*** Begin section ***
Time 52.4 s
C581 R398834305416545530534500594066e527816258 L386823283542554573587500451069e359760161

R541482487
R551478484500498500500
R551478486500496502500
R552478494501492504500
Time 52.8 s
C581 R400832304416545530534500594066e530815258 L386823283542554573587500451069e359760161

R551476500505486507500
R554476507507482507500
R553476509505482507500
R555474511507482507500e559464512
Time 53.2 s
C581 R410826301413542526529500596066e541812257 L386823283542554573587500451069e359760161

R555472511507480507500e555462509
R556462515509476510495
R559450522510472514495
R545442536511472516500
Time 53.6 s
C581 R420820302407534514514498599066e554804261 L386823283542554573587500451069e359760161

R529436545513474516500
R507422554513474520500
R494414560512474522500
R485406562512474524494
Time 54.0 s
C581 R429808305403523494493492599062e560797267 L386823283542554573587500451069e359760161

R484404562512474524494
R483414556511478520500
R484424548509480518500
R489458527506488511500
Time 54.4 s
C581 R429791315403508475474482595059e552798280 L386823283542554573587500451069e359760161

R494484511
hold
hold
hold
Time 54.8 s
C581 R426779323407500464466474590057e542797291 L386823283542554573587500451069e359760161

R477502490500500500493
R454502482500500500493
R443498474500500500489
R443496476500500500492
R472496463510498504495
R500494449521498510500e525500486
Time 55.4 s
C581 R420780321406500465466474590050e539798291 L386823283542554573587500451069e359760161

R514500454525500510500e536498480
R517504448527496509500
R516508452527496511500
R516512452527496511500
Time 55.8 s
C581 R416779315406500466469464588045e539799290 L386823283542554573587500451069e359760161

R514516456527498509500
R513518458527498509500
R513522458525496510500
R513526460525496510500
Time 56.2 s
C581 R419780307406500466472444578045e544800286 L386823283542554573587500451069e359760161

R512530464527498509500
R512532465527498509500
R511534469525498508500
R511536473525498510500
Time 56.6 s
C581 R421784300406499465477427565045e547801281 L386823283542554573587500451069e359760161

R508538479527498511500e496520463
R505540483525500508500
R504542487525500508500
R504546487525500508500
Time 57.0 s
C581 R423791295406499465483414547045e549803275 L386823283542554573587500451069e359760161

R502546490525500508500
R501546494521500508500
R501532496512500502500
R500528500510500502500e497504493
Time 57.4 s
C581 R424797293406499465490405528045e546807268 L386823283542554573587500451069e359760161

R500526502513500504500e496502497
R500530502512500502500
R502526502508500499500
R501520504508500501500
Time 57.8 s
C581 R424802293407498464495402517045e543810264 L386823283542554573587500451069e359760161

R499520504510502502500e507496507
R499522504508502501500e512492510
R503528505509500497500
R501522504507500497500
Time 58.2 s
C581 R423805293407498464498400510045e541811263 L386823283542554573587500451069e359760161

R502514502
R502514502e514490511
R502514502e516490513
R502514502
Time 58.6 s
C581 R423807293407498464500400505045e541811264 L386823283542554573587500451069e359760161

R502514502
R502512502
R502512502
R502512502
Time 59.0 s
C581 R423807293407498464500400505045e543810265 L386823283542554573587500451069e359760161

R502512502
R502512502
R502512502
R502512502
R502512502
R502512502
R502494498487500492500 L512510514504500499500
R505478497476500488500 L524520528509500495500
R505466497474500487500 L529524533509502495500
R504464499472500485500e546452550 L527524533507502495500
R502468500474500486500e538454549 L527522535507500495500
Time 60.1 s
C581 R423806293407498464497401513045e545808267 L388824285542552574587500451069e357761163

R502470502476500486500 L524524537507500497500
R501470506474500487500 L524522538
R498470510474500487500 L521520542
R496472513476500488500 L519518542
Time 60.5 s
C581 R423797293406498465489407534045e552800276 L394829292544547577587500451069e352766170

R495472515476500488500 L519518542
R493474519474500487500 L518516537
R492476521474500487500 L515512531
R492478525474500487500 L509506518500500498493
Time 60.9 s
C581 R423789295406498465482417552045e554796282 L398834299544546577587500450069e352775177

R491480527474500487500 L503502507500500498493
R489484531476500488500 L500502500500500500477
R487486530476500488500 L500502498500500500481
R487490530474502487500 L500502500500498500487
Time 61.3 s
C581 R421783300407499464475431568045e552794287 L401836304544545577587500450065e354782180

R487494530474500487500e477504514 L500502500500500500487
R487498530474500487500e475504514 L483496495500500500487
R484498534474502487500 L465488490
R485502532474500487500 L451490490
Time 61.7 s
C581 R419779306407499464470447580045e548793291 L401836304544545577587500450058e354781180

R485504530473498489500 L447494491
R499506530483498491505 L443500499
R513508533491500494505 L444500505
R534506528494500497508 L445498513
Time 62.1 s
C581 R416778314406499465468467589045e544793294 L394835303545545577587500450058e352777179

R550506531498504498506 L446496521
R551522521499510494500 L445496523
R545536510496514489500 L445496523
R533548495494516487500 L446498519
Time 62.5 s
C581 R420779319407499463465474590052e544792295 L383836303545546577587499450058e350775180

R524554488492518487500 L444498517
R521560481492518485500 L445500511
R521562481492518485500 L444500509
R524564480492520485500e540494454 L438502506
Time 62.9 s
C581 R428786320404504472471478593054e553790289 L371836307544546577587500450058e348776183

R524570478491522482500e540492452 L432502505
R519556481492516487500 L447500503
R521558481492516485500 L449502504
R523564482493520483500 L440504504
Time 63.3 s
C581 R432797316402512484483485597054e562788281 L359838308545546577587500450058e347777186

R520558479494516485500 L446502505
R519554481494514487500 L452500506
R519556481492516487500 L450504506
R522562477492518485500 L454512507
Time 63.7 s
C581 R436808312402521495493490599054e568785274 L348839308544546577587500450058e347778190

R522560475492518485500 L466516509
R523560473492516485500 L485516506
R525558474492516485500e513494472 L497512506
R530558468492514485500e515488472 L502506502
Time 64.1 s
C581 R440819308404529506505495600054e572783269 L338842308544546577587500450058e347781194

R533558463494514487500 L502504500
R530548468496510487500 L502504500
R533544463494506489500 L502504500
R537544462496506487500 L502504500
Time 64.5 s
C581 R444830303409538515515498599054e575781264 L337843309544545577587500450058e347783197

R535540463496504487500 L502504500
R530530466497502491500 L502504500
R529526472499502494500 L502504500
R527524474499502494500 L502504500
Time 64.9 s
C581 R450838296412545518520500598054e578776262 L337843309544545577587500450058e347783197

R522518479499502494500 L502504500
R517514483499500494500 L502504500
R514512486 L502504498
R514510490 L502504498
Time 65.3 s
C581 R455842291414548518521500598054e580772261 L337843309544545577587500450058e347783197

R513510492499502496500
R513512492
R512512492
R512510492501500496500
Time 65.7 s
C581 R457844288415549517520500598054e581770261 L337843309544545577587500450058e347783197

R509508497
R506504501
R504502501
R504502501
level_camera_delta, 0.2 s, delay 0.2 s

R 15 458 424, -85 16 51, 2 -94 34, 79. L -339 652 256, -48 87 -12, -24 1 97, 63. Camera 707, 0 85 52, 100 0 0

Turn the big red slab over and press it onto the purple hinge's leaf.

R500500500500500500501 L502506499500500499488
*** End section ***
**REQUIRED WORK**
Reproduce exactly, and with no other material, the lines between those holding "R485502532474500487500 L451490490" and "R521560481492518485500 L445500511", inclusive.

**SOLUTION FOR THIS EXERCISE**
R485502532474500487500 L451490490
Time 61.7 s
C581 R419779306407499464470447580045e548793291 L401836304544545577587500450058e354781180

R485504530473498489500 L447494491
R499506530483498491505 L443500499
R513508533491500494505 L444500505
R534506528494500497508 L445498513
Time 62.1 s
C581 R416778314406499465468467589045e544793294 L394835303545545577587500450058e352777179

R550506531498504498506 L446496521
R551522521499510494500 L445496523
R545536510496514489500 L445496523
R533548495494516487500 L446498519
Time 62.5 s
C581 R420779319407499463465474590052e544792295 L383836303545546577587499450058e350775180

R524554488492518487500 L444498517
R521560481492518485500 L445500511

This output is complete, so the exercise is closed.